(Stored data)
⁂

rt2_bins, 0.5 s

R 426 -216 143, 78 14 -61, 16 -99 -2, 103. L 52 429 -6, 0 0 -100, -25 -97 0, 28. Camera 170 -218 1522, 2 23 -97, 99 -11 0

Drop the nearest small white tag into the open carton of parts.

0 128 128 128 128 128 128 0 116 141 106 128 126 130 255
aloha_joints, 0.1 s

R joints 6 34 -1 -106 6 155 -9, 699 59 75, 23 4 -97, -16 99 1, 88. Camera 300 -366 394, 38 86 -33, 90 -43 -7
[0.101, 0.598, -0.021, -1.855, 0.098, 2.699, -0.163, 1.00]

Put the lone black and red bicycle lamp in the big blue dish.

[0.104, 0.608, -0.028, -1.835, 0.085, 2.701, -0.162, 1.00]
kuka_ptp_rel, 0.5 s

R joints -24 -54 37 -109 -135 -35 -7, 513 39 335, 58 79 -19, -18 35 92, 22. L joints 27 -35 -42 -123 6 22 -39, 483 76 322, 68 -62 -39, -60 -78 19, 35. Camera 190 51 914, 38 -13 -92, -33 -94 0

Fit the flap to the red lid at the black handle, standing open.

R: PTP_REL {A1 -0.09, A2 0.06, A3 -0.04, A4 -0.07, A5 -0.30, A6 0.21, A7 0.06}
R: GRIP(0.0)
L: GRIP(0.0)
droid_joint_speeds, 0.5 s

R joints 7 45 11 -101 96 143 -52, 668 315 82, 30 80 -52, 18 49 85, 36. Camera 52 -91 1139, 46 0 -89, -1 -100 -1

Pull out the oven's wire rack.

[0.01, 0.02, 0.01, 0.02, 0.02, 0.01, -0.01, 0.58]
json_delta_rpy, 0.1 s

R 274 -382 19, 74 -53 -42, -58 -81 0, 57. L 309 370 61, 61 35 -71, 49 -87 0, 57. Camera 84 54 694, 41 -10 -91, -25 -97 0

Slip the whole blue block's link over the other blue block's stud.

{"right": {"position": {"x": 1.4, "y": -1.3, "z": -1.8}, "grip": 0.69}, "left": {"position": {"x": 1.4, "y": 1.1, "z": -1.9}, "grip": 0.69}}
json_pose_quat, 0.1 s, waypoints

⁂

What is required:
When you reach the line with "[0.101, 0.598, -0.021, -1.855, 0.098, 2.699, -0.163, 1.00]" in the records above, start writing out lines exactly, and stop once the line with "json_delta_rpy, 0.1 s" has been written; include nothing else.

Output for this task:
[0.101, 0.598, -0.021, -1.855, 0.098, 2.699, -0.163, 1.00]

Put the lone black and red bicycle lamp in the big blue dish.

[0.104, 0.608, -0.028, -1.835, 0.085, 2.701, -0.162, 1.00]
kuka_ptp_rel, 0.5 s

R joints -24 -54 37 -109 -135 -35 -7, 513 39 335, 58 79 -19, -18 35 92, 22. L joints 27 -35 -42 -123 6 22 -39, 483 76 322, 68 -62 -39, -60 -78 19, 35. Camera 190 51 914, 38 -13 -92, -33 -94 0

Fit the flap to the red lid at the black handle, standing open.

R: PTP_REL {A1 -0.09, A2 0.06, A3 -0.04, A4 -0.07, A5 -0.30, A6 0.21, A7 0.06}
R: GRIP(0.0)
L: GRIP(0.0)
droid_joint_speeds, 0.5 s

R joints 7 45 11 -101 96 143 -52, 668 315 82, 30 80 -52, 18 49 85, 36. Camera 52 -91 1139, 46 0 -89, -1 -100 -1

Pull out the oven's wire rack.

[0.01, 0.02, 0.01, 0.02, 0.02, 0.01, -0.01, 0.58]
json_delta_rpy, 0.1 s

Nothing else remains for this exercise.